C’est un petit point de friction effectivement qu’on peut avoir avec les gens qui font le boulot
sur le terrain. Ou même par exemple des gens de Pôle Emploi, c’est une structure nationale
très jacobine et eux ils sont très porteurs de valeurs jacobines ; alors que dans les
départements on est plus dans la décentralisation. Déjà, en fait la décentralisation avait
introduit ça, c'est-à-dire que d’un département à l’autre on pouvait traiter différemment.
C’était déjà une première source d’inéquité mais qui était liée à un choix qui était de
décentraliser, donc d’adapter les politiques aux situations locales. Je trouve ça plutôt positif
personnellement. Mais déjà, il y avait un premier moment où il y avait des frictions sur le
terrain. J’avais rencontré personnellement à la fois les travailleurs sociaux du Conseil Général
et ceux de Pôle Emploi puisque j’ai travaillé dans les deux structures, donc j’ai bien vu les
deux manières de penser ; et j’ai rencontré ça des deux côtés. L’expérimentation introduit une
139
nouvelle couche d’inéquité. Mais moi ça ne me pose pas problème personnellement puisque
je m’approprie très bien cette idée qu’on est là pour expérimenter quelque chose qui va
permettre d’améliorer le dispositif dans son ensemble, et c’est l’intérêt général qui va être
servi au bout du compte. Mais c’est vrai que ça crée des frictions.
- Mme Vaugelade : De toutes façons, il faudra qu’on arrive à comprendre que les choses ne
peuvent pas être les mêmes partout en France, parce qu’on se rend bien compte qu’il y a des
expériences de méthodes de travail qui sont importantes et qui sont différentes. On a des
relations différentes avec les tissus économiques ou pas. C’est vrai que nous ici la chance
qu’on a eue, c’est que, bien que, n’ayant pas la compétence économique, on a toujours gardé
un lien fort avec le monde de l’entreprise. Le président a toujours pensé que de toutes les
manières, on ne pouvait pas parler d’insertion et d’emploi sans parler avec les entreprises. Ça
fait des années et des années qu’on travaille avec des entreprises, qu’on les a aidées à se
structurer, qu’on a aidé à avoir une plateforme qui les regroupe et avoir un dialogue social et
citoyen avec elles. Du coup, c’est un terroir ça. Donc quand une loi arrive, forcément elle va
être appliquée de façon différente ici où on a déjà semé, d’un endroit où le Conseil Général
s’est beaucoup plus orienté sur une politique purement sociale et non pas d’insertion
économique et qui n’a donc pas de lien direct avec les entreprises.
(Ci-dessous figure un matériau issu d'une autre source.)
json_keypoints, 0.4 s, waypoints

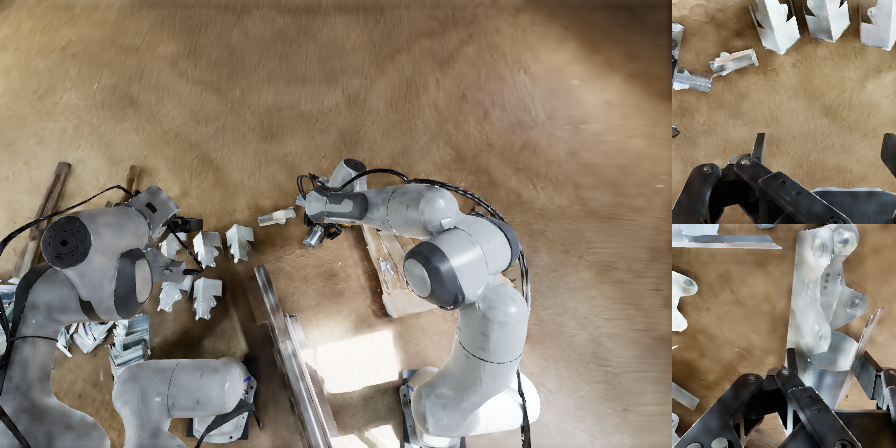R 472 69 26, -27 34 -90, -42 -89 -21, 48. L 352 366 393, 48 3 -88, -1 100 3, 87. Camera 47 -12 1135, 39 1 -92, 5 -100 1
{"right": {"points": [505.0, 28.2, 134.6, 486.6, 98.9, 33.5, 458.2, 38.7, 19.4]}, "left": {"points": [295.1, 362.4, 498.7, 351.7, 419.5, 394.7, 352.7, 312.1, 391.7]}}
C’est vrai que ça c’est de la
volonté politique. Dans le RMI, il y avait le « I » d’insertion qui demandait à ce qu’on ait
20% du budget du RMI sur des actions d’insertion, cela a été abrogé. Donc on n’avait plus
besoin de faire l’insertion dans les départements, nous on l’a maintenue voire renforcée. Donc
on n’a jamais lâché l’insertion par l’économie, on n’a jamais lâché les entreprises. C’est pour
ça que notre vision du RSA est telle. C’est pour ça qu’on a aussi fait modifier la loi pour faire
en sorte qu’il y ait à tout prix des éléments qui stimulent l’employeur à augmenter son nombre
d’heures. C’est fondamental et ça n’aurait jamais été dans la loi si on n’avait pas expérimenté.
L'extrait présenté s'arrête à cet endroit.